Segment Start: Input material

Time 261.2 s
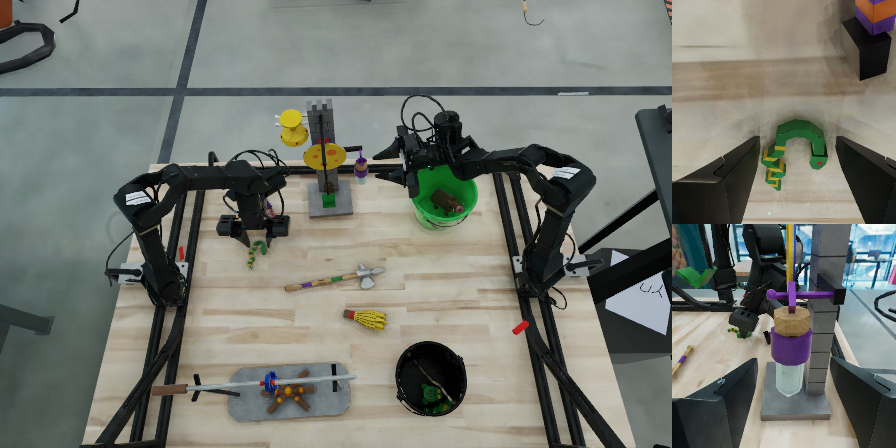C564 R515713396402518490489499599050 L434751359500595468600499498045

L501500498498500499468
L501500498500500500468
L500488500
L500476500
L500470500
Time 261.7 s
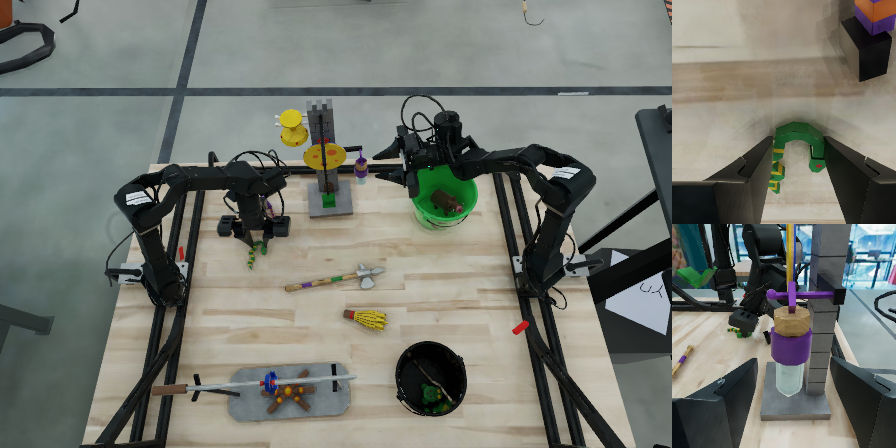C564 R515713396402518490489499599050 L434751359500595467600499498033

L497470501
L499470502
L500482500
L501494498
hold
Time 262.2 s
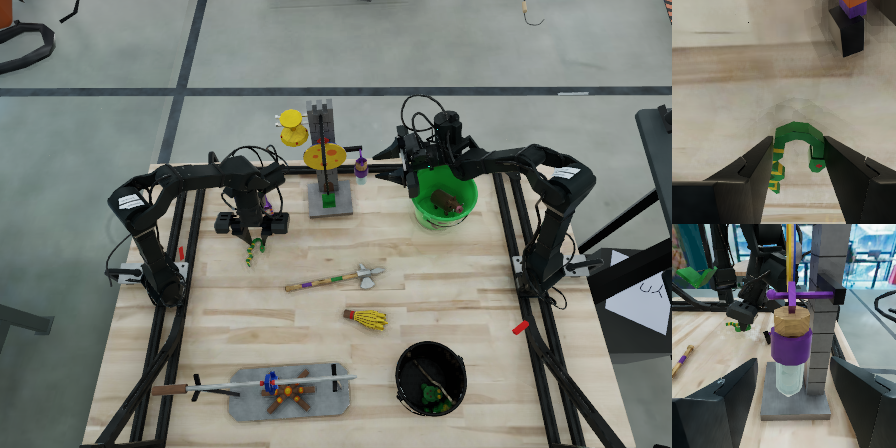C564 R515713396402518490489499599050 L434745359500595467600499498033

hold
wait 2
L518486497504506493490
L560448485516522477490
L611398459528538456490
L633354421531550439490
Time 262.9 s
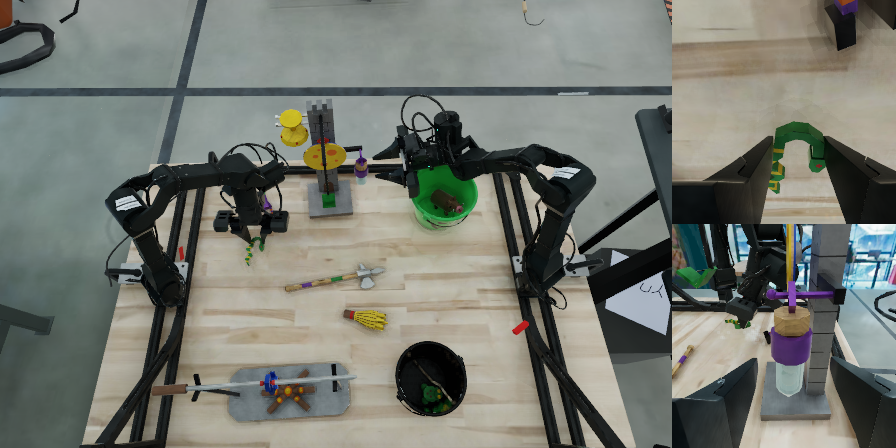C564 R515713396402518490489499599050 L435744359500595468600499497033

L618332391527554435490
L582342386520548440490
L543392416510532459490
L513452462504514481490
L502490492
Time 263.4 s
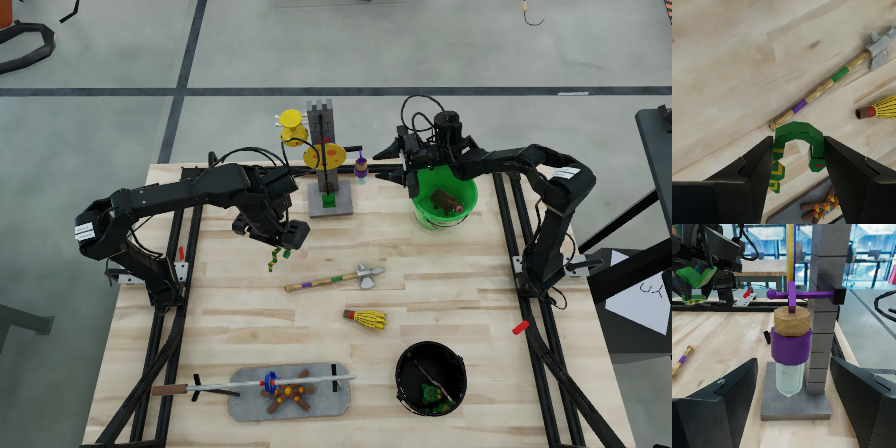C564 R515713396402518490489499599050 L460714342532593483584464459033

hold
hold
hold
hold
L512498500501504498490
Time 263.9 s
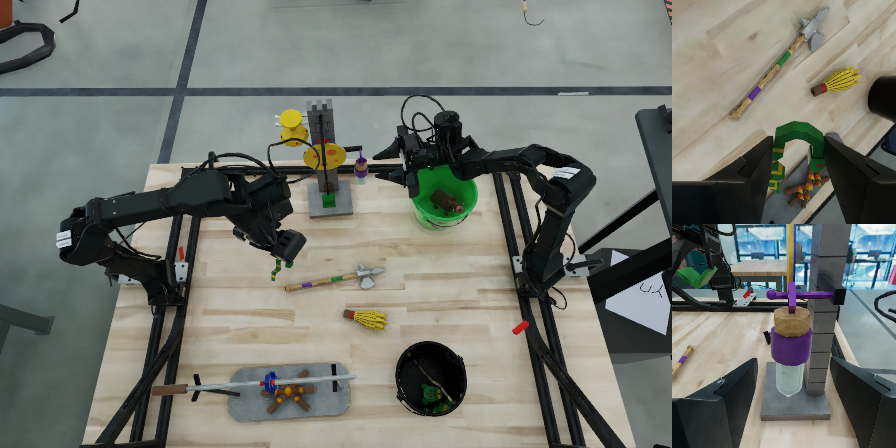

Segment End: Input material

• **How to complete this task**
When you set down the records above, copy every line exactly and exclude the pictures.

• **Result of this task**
Time 261.2 s
C564 R515713396402518490489499599050 L434751359500595468600499498045

L501500498498500499468
L501500498500500500468
L500488500
L500476500
L500470500
Time 261.7 s
C564 R515713396402518490489499599050 L434751359500595467600499498033

L497470501
L499470502
L500482500
L501494498
hold
Time 262.2 s
C564 R515713396402518490489499599050 L434745359500595467600499498033

hold
wait 2
L518486497504506493490
L560448485516522477490
L611398459528538456490
L633354421531550439490
Time 262.9 s
C564 R515713396402518490489499599050 L435744359500595468600499497033

L618332391527554435490
L582342386520548440490
L543392416510532459490
L513452462504514481490
L502490492
Time 263.4 s
C564 R515713396402518490489499599050 L460714342532593483584464459033

hold
hold
hold
hold
L512498500501504498490
Time 263.9 s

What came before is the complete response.